Relevance to DynamICCL

This survey is the canonical taxonomy of collective-tuning approaches and directly defines the problem DynamICCL's Agent-2 is solving. Key takeaways:

Confirms the action space: the configuration knobs the survey enumerates — algorithm, segment/chunk size, pipeline depth, topology mapping, communication protocol, RDMA buffer parameters — are the same set NCCL exposes (algorithm, protocol, nChannels, numThreads, chunkSize, numPipeOps). Agent-2's discrete combinatorial action space is exactly the one this paper surveys.
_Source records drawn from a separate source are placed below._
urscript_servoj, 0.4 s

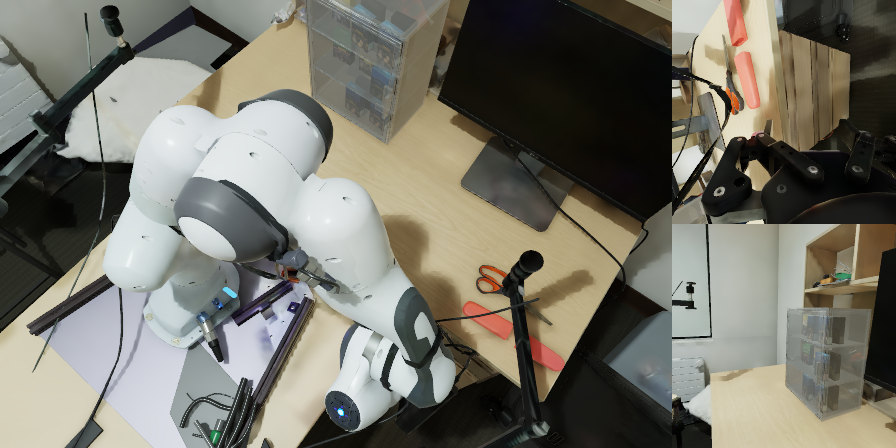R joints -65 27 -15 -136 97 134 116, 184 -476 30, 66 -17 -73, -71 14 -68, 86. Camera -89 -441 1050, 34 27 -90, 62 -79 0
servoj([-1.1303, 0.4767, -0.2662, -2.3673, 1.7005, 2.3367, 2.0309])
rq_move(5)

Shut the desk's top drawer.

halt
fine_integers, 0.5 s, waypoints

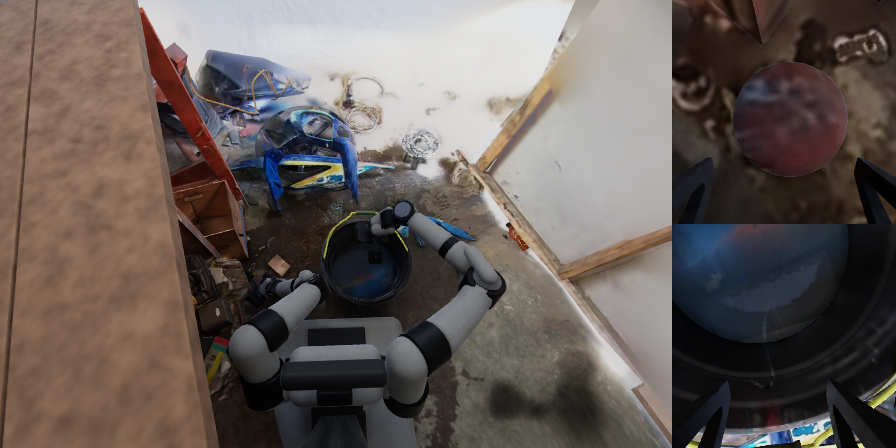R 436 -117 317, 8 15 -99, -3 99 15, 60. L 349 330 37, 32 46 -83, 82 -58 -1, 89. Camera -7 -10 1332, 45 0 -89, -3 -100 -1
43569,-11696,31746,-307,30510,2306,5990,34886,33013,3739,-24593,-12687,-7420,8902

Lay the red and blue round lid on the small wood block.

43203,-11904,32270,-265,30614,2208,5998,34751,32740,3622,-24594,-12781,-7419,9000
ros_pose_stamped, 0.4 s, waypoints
Positions DynamICCL in the taxonomy: DynamICCL is an online ML-based tuner with rule/feedback adaptation, occupying the most expressive cell of the survey's 4-class taxonomy. It inherits ML's accuracy advantage (~90-95% of max gain in prior work) at the cost of training overhead.
Supports the hybrid-modeling thesis: the survey's UMTAC vision (analytical priors + ML refinement) maps neatly onto DynamICCL's plausible architecture, where an analytical bandwidth model could prune actions before the RL policy chooses among the survivors.
Identifies prior baselines: STAR-MPI's measure/select dynamic loop is the closest classical analog to DynamICCL's online learning loop; the quad-tree approach is the strongest non-ML baseline to beat.
Highlights open problems DynamICCL targets directly: feature selection over modern HPC system signals, exascale-scale sparse search, and integrating low-level transport knobs with high-level algorithm selection are listed as open and remain so today.